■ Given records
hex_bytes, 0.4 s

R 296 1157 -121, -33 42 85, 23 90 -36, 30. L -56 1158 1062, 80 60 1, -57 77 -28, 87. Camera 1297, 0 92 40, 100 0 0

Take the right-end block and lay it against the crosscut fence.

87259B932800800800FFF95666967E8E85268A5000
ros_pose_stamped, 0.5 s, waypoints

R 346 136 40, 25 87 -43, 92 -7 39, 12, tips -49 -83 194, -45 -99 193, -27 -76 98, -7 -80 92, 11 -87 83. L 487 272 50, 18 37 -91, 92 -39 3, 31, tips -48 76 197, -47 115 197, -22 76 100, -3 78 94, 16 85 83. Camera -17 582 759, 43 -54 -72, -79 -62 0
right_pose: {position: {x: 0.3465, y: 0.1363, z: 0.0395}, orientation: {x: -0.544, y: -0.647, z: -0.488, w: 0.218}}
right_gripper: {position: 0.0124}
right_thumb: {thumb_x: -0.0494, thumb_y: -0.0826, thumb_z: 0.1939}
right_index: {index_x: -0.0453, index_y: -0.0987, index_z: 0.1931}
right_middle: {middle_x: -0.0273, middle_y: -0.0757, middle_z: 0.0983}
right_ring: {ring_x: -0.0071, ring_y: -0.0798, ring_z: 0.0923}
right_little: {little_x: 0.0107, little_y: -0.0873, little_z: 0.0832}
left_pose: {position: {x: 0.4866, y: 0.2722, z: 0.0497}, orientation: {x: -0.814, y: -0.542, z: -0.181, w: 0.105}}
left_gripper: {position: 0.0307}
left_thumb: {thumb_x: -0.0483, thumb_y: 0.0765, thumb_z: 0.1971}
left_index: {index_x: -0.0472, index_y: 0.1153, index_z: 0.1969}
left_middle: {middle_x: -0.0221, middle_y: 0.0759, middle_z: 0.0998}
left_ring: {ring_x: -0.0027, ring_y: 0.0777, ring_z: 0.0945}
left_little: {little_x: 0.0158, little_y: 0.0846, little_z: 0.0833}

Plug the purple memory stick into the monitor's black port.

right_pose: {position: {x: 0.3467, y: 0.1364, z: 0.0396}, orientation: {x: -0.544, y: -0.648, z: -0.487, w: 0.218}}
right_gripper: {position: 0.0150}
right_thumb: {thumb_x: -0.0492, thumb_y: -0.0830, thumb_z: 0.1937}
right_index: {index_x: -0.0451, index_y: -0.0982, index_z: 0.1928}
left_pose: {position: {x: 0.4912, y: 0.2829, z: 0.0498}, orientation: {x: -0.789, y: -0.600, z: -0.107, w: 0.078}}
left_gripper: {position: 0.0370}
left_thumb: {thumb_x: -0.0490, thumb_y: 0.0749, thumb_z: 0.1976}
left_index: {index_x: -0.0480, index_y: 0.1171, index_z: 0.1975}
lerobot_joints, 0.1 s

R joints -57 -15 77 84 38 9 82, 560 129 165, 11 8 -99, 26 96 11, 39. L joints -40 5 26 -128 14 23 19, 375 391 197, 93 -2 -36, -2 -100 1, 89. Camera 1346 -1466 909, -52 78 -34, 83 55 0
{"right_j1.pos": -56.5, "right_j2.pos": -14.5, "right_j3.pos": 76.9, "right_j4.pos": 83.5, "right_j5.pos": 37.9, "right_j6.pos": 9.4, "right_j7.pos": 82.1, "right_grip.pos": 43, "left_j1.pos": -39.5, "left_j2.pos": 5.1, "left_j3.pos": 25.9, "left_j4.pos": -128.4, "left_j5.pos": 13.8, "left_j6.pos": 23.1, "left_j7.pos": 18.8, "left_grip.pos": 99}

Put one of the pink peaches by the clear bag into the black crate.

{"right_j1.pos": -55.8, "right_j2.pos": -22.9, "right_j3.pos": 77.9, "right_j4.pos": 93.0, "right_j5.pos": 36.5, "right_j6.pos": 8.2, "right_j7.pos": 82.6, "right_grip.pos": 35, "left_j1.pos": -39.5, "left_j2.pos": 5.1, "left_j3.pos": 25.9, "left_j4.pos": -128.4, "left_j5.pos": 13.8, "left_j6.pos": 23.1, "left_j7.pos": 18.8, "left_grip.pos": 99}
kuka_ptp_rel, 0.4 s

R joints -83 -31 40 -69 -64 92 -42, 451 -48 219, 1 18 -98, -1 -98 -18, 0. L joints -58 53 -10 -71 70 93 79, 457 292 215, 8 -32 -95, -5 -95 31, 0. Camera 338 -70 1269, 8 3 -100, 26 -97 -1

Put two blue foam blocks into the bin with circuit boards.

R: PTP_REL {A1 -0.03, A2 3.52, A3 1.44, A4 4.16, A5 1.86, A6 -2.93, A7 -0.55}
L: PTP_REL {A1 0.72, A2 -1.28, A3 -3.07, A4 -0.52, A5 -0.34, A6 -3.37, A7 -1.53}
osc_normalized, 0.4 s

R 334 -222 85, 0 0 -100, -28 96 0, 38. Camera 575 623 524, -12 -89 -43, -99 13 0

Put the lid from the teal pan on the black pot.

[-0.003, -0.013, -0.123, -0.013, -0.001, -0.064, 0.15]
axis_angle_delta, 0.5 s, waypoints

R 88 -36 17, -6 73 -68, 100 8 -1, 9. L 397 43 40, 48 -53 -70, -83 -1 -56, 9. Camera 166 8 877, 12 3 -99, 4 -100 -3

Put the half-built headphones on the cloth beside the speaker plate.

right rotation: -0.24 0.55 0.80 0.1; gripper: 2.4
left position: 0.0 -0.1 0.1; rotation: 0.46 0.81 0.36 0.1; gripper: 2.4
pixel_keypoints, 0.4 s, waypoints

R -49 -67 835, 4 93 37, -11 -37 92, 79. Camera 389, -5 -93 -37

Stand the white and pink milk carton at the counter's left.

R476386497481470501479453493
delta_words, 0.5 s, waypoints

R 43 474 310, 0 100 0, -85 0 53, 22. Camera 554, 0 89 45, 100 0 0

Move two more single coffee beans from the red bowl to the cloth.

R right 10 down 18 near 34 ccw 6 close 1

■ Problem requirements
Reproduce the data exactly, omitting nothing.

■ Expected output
hex_bytes, 0.4 s

R 296 1157 -121, -33 42 85, 23 90 -36, 30. L -56 1158 1062, 80 60 1, -57 77 -28, 87. Camera 1297, 0 92 40, 100 0 0

Take the right-end block and lay it against the crosscut fence.

87259B932800800800FFF95666967E8E85268A5000
ros_pose_stamped, 0.5 s, waypoints

R 346 136 40, 25 87 -43, 92 -7 39, 12, tips -49 -83 194, -45 -99 193, -27 -76 98, -7 -80 92, 11 -87 83. L 487 272 50, 18 37 -91, 92 -39 3, 31, tips -48 76 197, -47 115 197, -22 76 100, -3 78 94, 16 85 83. Camera -17 582 759, 43 -54 -72, -79 -62 0
right_pose: {position: {x: 0.3465, y: 0.1363, z: 0.0395}, orientation: {x: -0.544, y: -0.647, z: -0.488, w: 0.218}}
right_gripper: {position: 0.0124}
right_thumb: {thumb_x: -0.0494, thumb_y: -0.0826, thumb_z: 0.1939}
right_index: {index_x: -0.0453, index_y: -0.0987, index_z: 0.1931}
right_middle: {middle_x: -0.0273, middle_y: -0.0757, middle_z: 0.0983}
right_ring: {ring_x: -0.0071, ring_y: -0.0798, ring_z: 0.0923}
right_little: {little_x: 0.0107, little_y: -0.0873, little_z: 0.0832}
left_pose: {position: {x: 0.4866, y: 0.2722, z: 0.0497}, orientation: {x: -0.814, y: -0.542, z: -0.181, w: 0.105}}
left_gripper: {position: 0.0307}
left_thumb: {thumb_x: -0.0483, thumb_y: 0.0765, thumb_z: 0.1971}
left_index: {index_x: -0.0472, index_y: 0.1153, index_z: 0.1969}
left_middle: {middle_x: -0.0221, middle_y: 0.0759, middle_z: 0.0998}
left_ring: {ring_x: -0.0027, ring_y: 0.0777, ring_z: 0.0945}
left_little: {little_x: 0.0158, little_y: 0.0846, little_z: 0.0833}

Plug the purple memory stick into the monitor's black port.

right_pose: {position: {x: 0.3467, y: 0.1364, z: 0.0396}, orientation: {x: -0.544, y: -0.648, z: -0.487, w: 0.218}}
right_gripper: {position: 0.0150}
right_thumb: {thumb_x: -0.0492, thumb_y: -0.0830, thumb_z: 0.1937}
right_index: {index_x: -0.0451, index_y: -0.0982, index_z: 0.1928}
left_pose: {position: {x: 0.4912, y: 0.2829, z: 0.0498}, orientation: {x: -0.789, y: -0.600, z: -0.107, w: 0.078}}
left_gripper: {position: 0.0370}
left_thumb: {thumb_x: -0.0490, thumb_y: 0.0749, thumb_z: 0.1976}
left_index: {index_x: -0.0480, index_y: 0.1171, index_z: 0.1975}
lerobot_joints, 0.1 s

R joints -57 -15 77 84 38 9 82, 560 129 165, 11 8 -99, 26 96 11, 39. L joints -40 5 26 -128 14 23 19, 375 391 197, 93 -2 -36, -2 -100 1, 89. Camera 1346 -1466 909, -52 78 -34, 83 55 0
{"right_j1.pos": -56.5, "right_j2.pos": -14.5, "right_j3.pos": 76.9, "right_j4.pos": 83.5, "right_j5.pos": 37.9, "right_j6.pos": 9.4, "right_j7.pos": 82.1, "right_grip.pos": 43, "left_j1.pos": -39.5, "left_j2.pos": 5.1, "left_j3.pos": 25.9, "left_j4.pos": -128.4, "left_j5.pos": 13.8, "left_j6.pos": 23.1, "left_j7.pos": 18.8, "left_grip.pos": 99}

Put one of the pink peaches by the clear bag into the black crate.

{"right_j1.pos": -55.8, "right_j2.pos": -22.9, "right_j3.pos": 77.9, "right_j4.pos": 93.0, "right_j5.pos": 36.5, "right_j6.pos": 8.2, "right_j7.pos": 82.6, "right_grip.pos": 35, "left_j1.pos": -39.5, "left_j2.pos": 5.1, "left_j3.pos": 25.9, "left_j4.pos": -128.4, "left_j5.pos": 13.8, "left_j6.pos": 23.1, "left_j7.pos": 18.8, "left_grip.pos": 99}
kuka_ptp_rel, 0.4 s

R joints -83 -31 40 -69 -64 92 -42, 451 -48 219, 1 18 -98, -1 -98 -18, 0. L joints -58 53 -10 -71 70 93 79, 457 292 215, 8 -32 -95, -5 -95 31, 0. Camera 338 -70 1269, 8 3 -100, 26 -97 -1

Put two blue foam blocks into the bin with circuit boards.

R: PTP_REL {A1 -0.03, A2 3.52, A3 1.44, A4 4.16, A5 1.86, A6 -2.93, A7 -0.55}
L: PTP_REL {A1 0.72, A2 -1.28, A3 -3.07, A4 -0.52, A5 -0.34, A6 -3.37, A7 -1.53}
osc_normalized, 0.4 s

R 334 -222 85, 0 0 -100, -28 96 0, 38. Camera 575 623 524, -12 -89 -43, -99 13 0

Put the lid from the teal pan on the black pot.

[-0.003, -0.013, -0.123, -0.013, -0.001, -0.064, 0.15]
axis_angle_delta, 0.5 s, waypoints

R 88 -36 17, -6 73 -68, 100 8 -1, 9. L 397 43 40, 48 -53 -70, -83 -1 -56, 9. Camera 166 8 877, 12 3 -99, 4 -100 -3

Put the half-built headphones on the cloth beside the speaker plate.

right rotation: -0.24 0.55 0.80 0.1; gripper: 2.4
left position: 0.0 -0.1 0.1; rotation: 0.46 0.81 0.36 0.1; gripper: 2.4
pixel_keypoints, 0.4 s, waypoints

R -49 -67 835, 4 93 37, -11 -37 92, 79. Camera 389, -5 -93 -37

Stand the white and pink milk carton at the counter's left.

R476386497481470501479453493
delta_words, 0.5 s, waypoints

R 43 474 310, 0 100 0, -85 0 53, 22. Camera 554, 0 89 45, 100 0 0

Move two more single coffee beans from the red bowl to the cloth.

R right 10 down 18 near 34 ccw 6 close 1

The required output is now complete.